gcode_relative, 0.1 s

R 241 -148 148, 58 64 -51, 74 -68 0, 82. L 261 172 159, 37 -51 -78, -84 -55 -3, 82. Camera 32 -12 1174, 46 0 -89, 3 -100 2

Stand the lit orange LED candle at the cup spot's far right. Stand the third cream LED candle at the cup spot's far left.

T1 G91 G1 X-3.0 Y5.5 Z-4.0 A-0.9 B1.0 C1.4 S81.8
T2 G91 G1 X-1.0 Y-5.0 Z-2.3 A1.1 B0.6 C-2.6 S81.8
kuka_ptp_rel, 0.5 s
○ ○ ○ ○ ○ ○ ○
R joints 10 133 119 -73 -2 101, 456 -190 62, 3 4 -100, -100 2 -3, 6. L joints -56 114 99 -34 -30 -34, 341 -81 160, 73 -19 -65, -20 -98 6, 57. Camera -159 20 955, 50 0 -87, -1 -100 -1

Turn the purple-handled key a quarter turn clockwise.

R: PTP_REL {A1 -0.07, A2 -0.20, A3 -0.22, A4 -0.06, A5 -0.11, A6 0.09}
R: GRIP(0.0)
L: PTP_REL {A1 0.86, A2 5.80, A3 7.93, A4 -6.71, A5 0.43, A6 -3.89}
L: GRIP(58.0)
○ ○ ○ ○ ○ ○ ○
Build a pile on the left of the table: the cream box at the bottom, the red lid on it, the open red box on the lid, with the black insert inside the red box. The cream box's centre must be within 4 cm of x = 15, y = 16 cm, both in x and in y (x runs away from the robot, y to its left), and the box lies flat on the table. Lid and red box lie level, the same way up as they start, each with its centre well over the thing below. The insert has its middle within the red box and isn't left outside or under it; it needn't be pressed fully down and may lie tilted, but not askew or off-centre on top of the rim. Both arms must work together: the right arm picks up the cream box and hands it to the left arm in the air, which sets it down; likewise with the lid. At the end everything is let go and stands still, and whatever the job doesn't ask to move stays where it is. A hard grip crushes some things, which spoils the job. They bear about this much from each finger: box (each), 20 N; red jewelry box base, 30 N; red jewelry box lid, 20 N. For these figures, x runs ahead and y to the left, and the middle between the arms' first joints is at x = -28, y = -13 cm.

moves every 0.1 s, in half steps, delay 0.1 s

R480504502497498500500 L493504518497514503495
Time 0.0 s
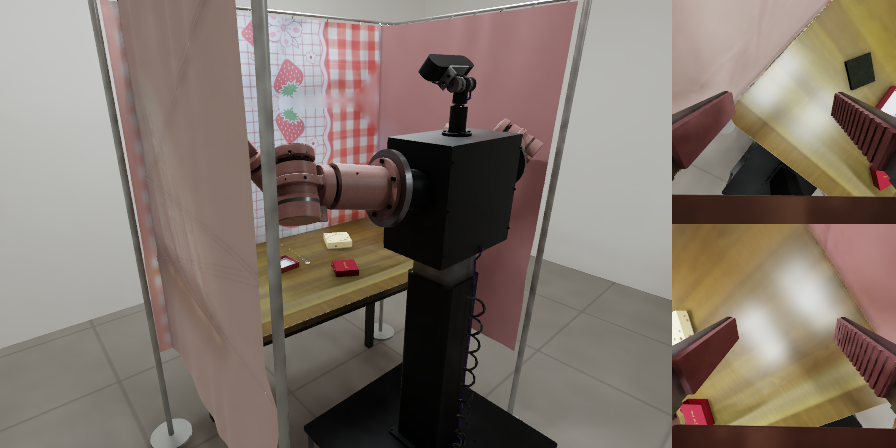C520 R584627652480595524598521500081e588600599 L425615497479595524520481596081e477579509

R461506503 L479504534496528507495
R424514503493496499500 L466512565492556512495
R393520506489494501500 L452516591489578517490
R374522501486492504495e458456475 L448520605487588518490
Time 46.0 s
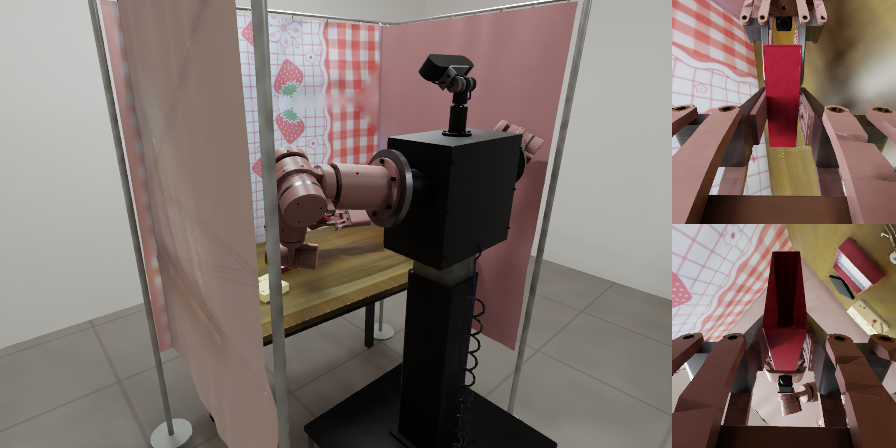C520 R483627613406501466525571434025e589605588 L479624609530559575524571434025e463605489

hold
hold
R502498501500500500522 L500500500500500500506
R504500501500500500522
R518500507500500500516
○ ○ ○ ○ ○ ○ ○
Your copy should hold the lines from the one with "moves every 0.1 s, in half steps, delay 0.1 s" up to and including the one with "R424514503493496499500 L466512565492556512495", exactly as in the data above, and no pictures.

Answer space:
moves every 0.1 s, in half steps, delay 0.1 s

R480504502497498500500 L493504518497514503495
Time 0.0 s
C520 R584627652480595524598521500081e588600599 L425615497479595524520481596081e477579509

R461506503 L479504534496528507495
R424514503493496499500 L466512565492556512495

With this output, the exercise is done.